There is one other point. I believe that the hon. Member for Islington, East (Mr. E. Fletcher) asked me about changes in duty initiated by the Board of Trade. The Board of Trade does not initiate changes in rates of tariff. Those are the result of trade agreements and are mostly reductions in duty. These trade agreements are published, and that constitutes a warning to all and sundry that the Government have agreed with other Governments for mutual benefit to change rates of duty, but I should like to assure the hon. Gentleman that that is not the only notice that industry will get of a change of duty of this kind.

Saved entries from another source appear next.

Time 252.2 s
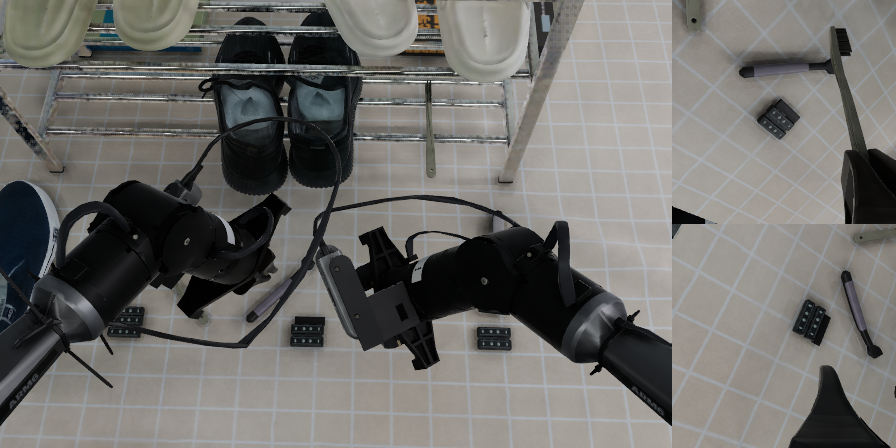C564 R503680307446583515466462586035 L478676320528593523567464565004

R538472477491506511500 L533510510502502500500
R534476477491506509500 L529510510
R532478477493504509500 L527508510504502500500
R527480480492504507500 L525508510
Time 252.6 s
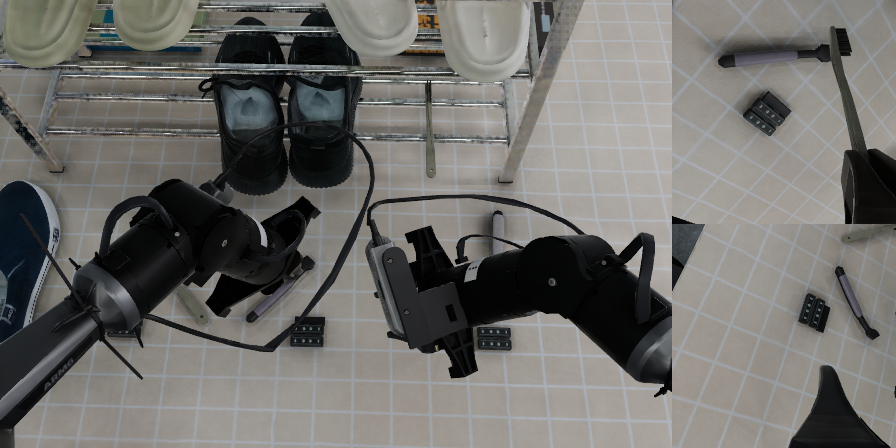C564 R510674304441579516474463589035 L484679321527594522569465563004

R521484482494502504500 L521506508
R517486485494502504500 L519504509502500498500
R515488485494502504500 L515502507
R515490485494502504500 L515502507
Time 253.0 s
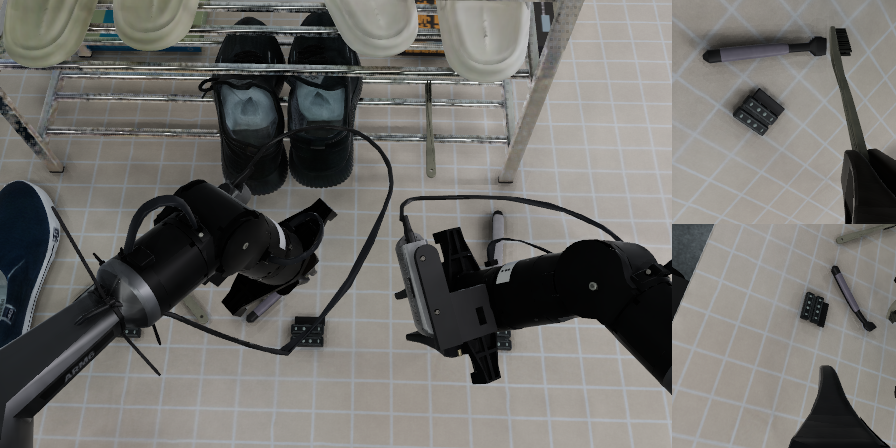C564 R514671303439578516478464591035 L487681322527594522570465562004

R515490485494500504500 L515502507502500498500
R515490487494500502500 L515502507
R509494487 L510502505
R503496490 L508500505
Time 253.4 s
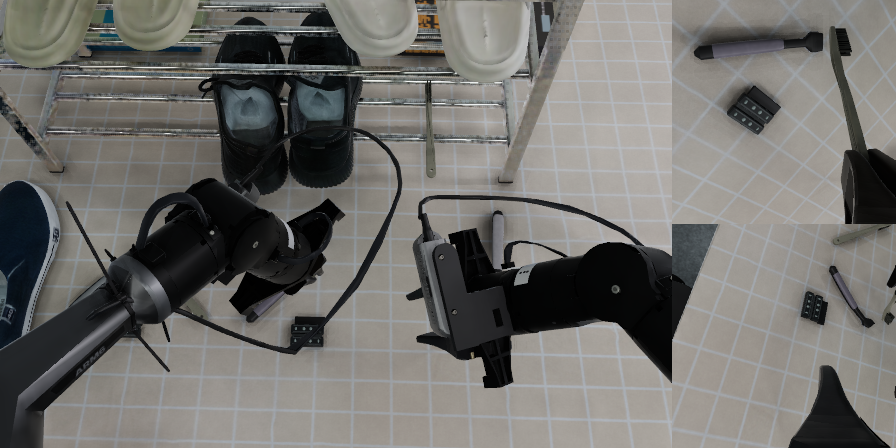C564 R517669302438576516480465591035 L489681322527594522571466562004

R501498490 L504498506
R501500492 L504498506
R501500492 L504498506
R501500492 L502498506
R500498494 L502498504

The Board of Trade does not go into commercial negotiations without consulting the industries concerned and telling them that, in our opinion, it might be necessary and wise to alter certain rates of duty which affect their business, and they have every chance to discuss that with us before the commercial negotiation comes to its conclusion. After all, the purpose of having a commercial agreement is to benefit British industry, and therefore we try thoroughly to find out what British industry would wish us to do.

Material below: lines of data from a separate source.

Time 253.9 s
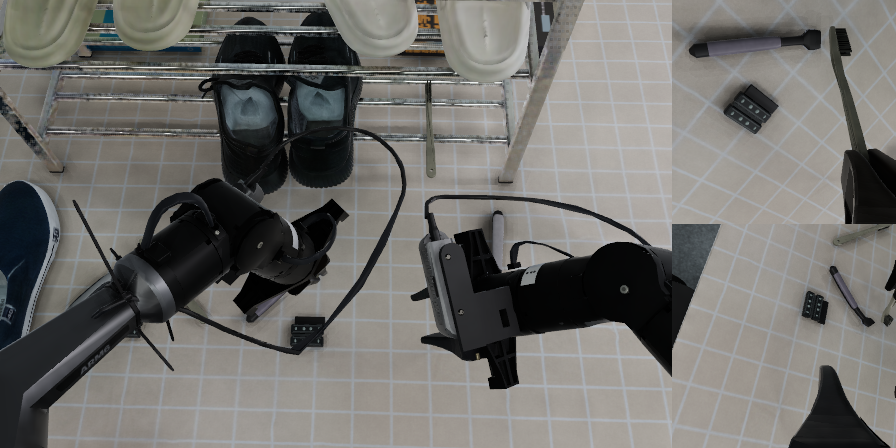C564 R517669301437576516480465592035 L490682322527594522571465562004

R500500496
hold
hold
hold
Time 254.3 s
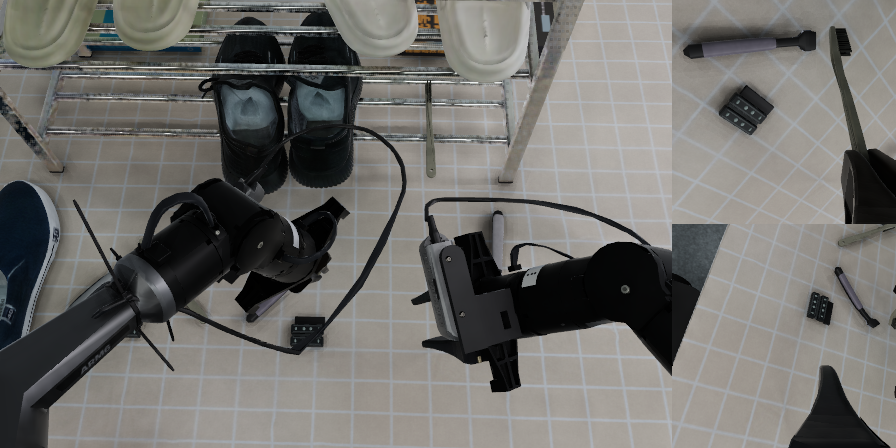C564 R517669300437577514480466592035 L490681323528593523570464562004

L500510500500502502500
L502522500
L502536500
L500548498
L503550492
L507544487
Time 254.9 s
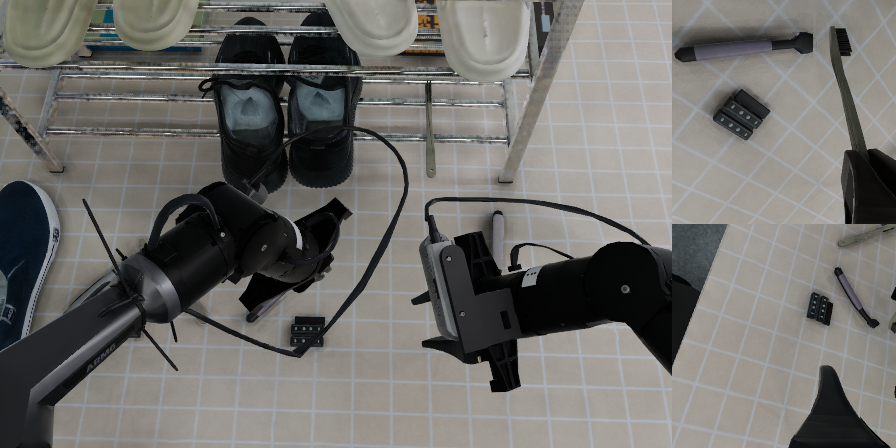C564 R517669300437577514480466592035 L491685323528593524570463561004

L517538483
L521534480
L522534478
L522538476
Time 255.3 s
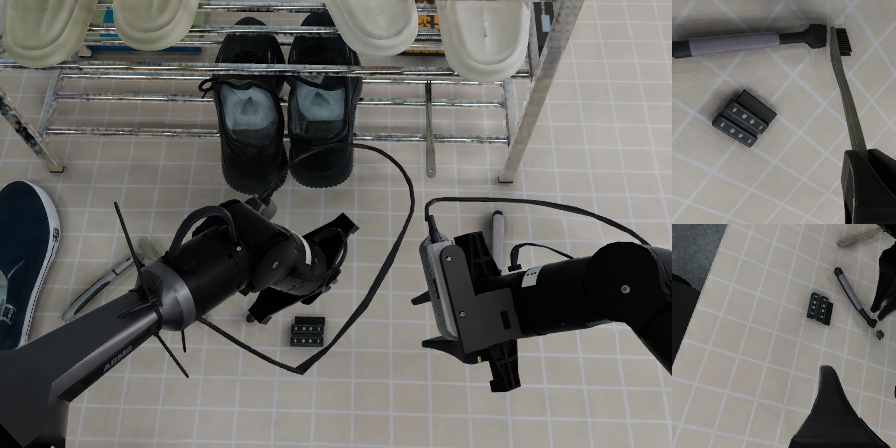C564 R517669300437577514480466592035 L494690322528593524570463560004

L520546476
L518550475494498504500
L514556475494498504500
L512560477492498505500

For these reasons, I feel that while the idea behind these Amendments is perfectly sound—that industry ought to have the maximum opportunity to make its views known—the giving of the two months' warning to all and sundry either to forestall a change in duty by rushing imports here or alternatively to hold up importing, is an objection which really must be sustained.
§ Mr. Jay
If I may have the leave of the House to speak again, I should like to ask the President of the Board of Trade these questions. He says that one of his main anxieties is that this procedure would lengthen the period too far. But did he not say that it was never less than a year, and often as long as two years, 435 before these investigations were completed? In those circumstances, would it really make such a great difference if a period of at least one year were lengthened by two months? If that is what is on the right hon. Gentleman's mind, would it not largely meet the point if the period were made one month rather than two months? Would that not go a long way to meet the difficulty about forestalling?
If it is the intention of the right hon. Gentleman, as he says, that there always shall be public notification of these cases, is it really technically impossible to get over the legal drafting difficulty of putting it in the Bill?
§ Sir D. Eccles
I agree that two months is not very long if the procedure has already taken two years, but, still, it is something. As the right hon. Gentleman will remember, there was considerable
§ pressure during the earlier stages of the Bill to shorten the period of time occupied by these investigations. I think that they take too long and I am anxious, if I can, to shorten them.
§ I do not know how to define an application which has passed the net and, therefore, it cannot be put in the Bill, but I do give the right hon. Gentleman the assurance that we shall not make a change of duty without having gone through the processes of advertisement and of collecting the views for and against. In any case, when any action is to be taken—and that is what is important—the interested parties will get good notice and plenty of opportunity to put their case.
§ Question put, That those words be there inserted in the Bill:—
§ The House divided: Ayes 157, Noes 197.